We haven’t gotten much further than we were yesterday.
I’m really blown away and overwhelmed by the support, love and prayers we have received from family and friends. It means a lot and we appreciate it.
I’m also equally blown away by the “I’m so sorry” comments or pity. We get to feel sorry for ourselves…no one else. He is still a blessing…our blessing and we want him no matter what.
Am I less scared? No. I woke up this morning and got moving but promptly stopped and wound up back on the couch.
Its still there. Still the same. Our baby has down syndrome. But what we need are prayers and support, not pity and apologies.
Barry is like a rock right now. He is just as sad as I am but he is so firm in his faith. He is excited to see our son and learn from him.
I feel weak in comparison. I’m scared. Isn’t that silly? I’m scard of and for my son.
I spent some time last night looking for resources but it was pretty useless. I was too frazzeled to be productive. Not to mention how much is out there. I don’t know where to begin.
We are supposed to meet with Dr. C on Monday to discuss “options” and ask questions. But most of my questions can’t be answered.
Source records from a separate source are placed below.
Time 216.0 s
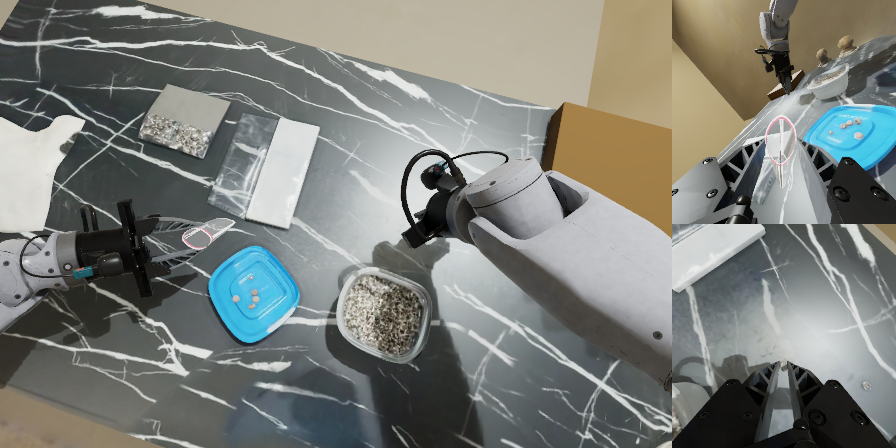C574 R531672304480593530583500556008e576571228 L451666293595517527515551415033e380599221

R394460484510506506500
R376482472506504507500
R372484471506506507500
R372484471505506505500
-How severe is it? ….we won’t know until he gets here.
-What complications will he face? ….we won’t know until he gets here.
-Is there something wrong with my eggs? (Seriously still taking applications for egg and sperm donors! ‘Cause this crazy lady wants to do this again!)
-Will I be able to go back to work?
-Can I do this?
Pretty short list and personal list.
MJ is going to contact a woman that gave birth with them 6 or so weeks ago to a baby with DS to see what resources she is using. I found a DS support group but they meet in Houston. And I did learn that special services start nearly right after birth.
-How much do special services cost?
So I guess I am still processing. All day and all night baby wiggled around…”See Mom? I’m just fine!”
Trying to bend to God’s will….however ungracefully.